Anyone else who’s trained like this, either through choice or neccessity, please post your comments and results. And anyone with an alternate system please do likewise! [/quote]

i really like wave loading for strength training. i’m no expert but i think it really benefits the cns to work this way. you won’t see so much hypertrophy doing it but depending on your goals/level, wave loading is a great way to up the poundage and start moving some weight. the more you can move comfortably the better your hypertrophy goals will come along. lastly, you could always buy some small plates and bring them in your bag.

That, or you could get your own 1.25kg plates.

I bought 2 ringmagnets, about 300gr each. I use them for low weight exercises like external rotation.
I should have bought 4, but they only had 2 in stock at the time. They fit nicely over regular and olympic bars. And I can even attach them to the girlie weights (since they’re magnetic).
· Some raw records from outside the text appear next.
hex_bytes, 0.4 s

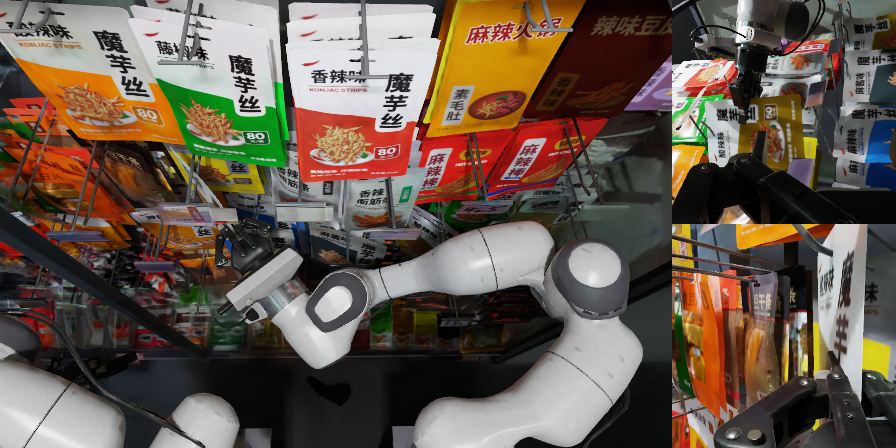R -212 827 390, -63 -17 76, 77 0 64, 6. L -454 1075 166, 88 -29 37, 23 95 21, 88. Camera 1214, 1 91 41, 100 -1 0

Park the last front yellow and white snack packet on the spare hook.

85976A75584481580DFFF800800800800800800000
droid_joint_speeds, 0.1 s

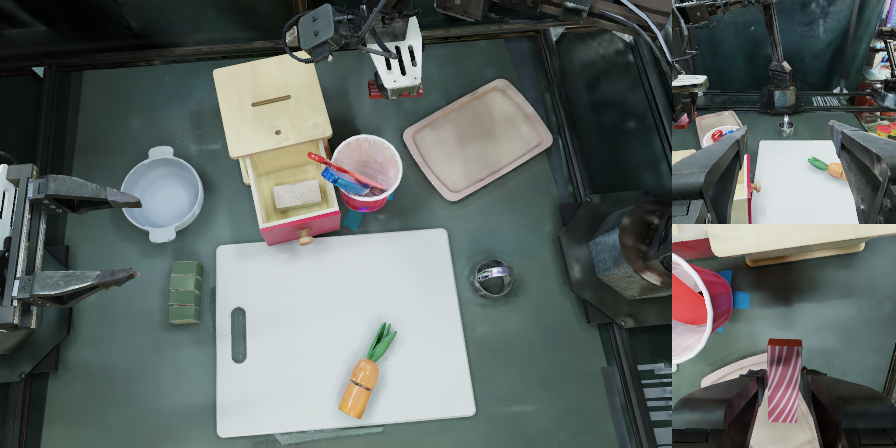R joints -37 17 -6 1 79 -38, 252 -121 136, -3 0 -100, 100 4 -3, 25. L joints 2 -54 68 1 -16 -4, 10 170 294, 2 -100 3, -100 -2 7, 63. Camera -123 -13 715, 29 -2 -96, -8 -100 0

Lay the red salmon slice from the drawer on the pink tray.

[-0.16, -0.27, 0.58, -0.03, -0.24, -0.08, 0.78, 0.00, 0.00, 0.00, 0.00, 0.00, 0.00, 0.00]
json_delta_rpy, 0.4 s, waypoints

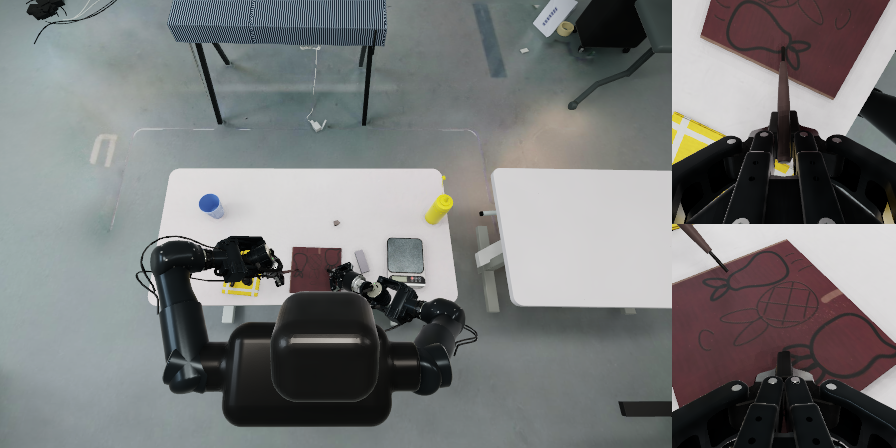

Yeah… 1.25kg plates. I should have said: they just won’t let me. Their equipment is decided by head office for reasons, apparently, of Health & Safety. There’s no arguing with them.

I probably could sneak some in, but there’s one guy there, a hideous metrosexual jobsworth who’s never been happy with me training for free, who’d be sure to kick up a fuss. Seeing as I’m saving myself about ?40/month on memebership fees I’m not that keen to go rocking the boat.

And besides, wave loading works a treat! When it stops being effective, then we’ll see.